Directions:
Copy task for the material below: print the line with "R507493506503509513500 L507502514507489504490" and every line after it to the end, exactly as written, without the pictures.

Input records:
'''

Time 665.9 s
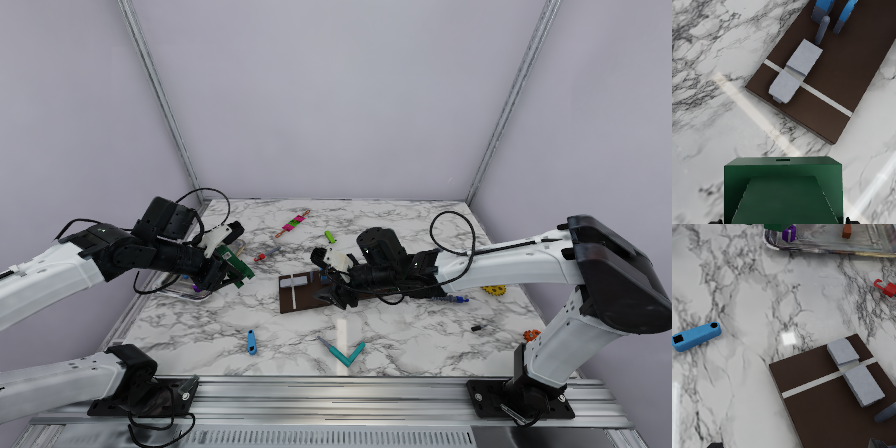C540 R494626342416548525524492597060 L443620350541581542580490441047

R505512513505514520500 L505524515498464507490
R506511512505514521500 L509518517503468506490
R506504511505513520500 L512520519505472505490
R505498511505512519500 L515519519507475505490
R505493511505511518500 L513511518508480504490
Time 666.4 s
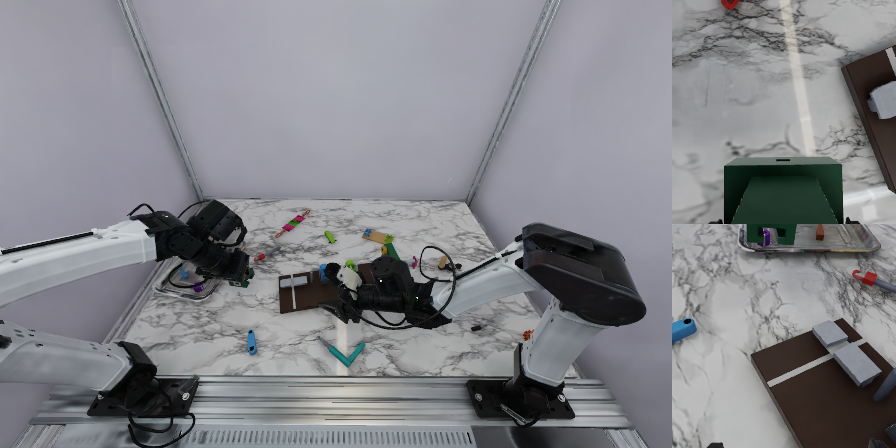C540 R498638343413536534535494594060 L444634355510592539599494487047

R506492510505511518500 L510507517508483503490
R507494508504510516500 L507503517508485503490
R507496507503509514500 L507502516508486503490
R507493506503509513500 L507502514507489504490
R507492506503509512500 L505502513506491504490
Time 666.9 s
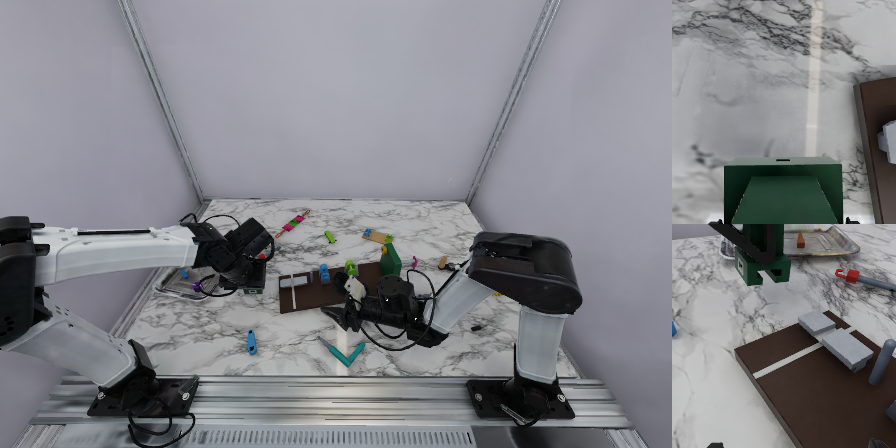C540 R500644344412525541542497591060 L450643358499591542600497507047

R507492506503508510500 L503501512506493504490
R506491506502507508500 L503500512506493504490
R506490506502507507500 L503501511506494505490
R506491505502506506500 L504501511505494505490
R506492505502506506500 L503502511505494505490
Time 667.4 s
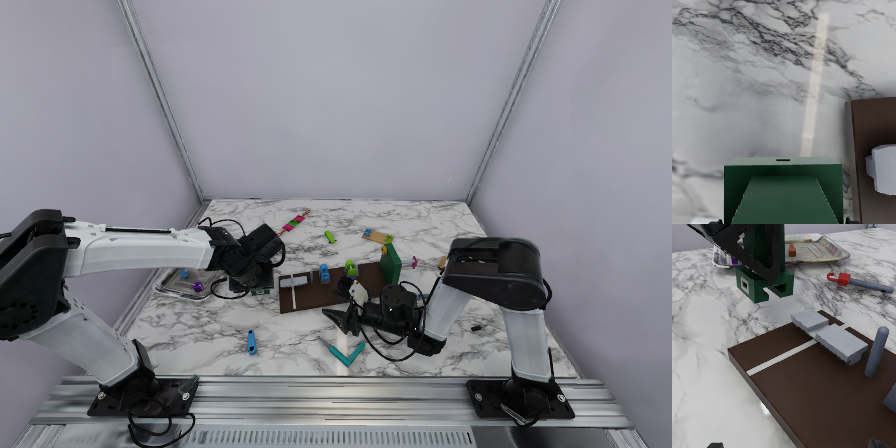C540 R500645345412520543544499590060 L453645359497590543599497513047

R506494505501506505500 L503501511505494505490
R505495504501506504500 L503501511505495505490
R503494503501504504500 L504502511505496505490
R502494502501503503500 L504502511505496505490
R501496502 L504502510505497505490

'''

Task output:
R507493506503509513500 L507502514507489504490
R507492506503509512500 L505502513506491504490
Time 666.9 s
C540 R500644344412525541542497591060 L450643358499591542600497507047

R507492506503508510500 L503501512506493504490
R506491506502507508500 L503500512506493504490
R506490506502507507500 L503501511506494505490
R506491505502506506500 L504501511505494505490
R506492505502506506500 L503502511505494505490
Time 667.4 s
C540 R500645345412520543544499590060 L453645359497590543599497513047

R506494505501506505500 L503501511505494505490
R505495504501506504500 L503501511505495505490
R503494503501504504500 L504502511505496505490
R502494502501503503500 L504502511505496505490
R501496502 L504502510505497505490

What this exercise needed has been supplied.